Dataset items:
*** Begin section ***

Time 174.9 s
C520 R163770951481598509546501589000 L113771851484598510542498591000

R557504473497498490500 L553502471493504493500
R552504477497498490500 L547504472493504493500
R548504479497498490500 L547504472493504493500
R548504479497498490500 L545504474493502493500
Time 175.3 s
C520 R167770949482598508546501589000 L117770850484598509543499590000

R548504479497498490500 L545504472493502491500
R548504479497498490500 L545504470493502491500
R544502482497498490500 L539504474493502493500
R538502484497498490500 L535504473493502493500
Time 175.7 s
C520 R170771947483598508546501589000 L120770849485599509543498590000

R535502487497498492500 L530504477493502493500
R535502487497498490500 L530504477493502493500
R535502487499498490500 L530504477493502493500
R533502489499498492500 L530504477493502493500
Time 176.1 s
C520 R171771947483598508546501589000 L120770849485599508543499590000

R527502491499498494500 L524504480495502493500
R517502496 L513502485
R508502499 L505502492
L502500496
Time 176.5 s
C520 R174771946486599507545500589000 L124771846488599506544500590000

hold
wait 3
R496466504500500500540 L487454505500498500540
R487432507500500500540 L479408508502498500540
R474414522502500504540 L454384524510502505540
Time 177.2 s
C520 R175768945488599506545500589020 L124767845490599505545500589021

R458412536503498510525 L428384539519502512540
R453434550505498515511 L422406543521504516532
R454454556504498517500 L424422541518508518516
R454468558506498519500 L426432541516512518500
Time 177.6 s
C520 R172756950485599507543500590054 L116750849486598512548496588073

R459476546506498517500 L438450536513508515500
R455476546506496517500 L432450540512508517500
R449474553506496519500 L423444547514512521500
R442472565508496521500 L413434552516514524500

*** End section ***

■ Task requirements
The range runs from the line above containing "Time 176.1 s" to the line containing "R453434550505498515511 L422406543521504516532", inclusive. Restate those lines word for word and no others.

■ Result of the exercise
Time 176.1 s
C520 R171771947483598508546501589000 L120770849485599508543499590000

R527502491499498494500 L524504480495502493500
R517502496 L513502485
R508502499 L505502492
L502500496
Time 176.5 s
C520 R174771946486599507545500589000 L124771846488599506544500590000

hold
wait 3
R496466504500500500540 L487454505500498500540
R487432507500500500540 L479408508502498500540
R474414522502500504540 L454384524510502505540
Time 177.2 s
C520 R175768945488599506545500589020 L124767845490599505545500589021

R458412536503498510525 L428384539519502512540
R453434550505498515511 L422406543521504516532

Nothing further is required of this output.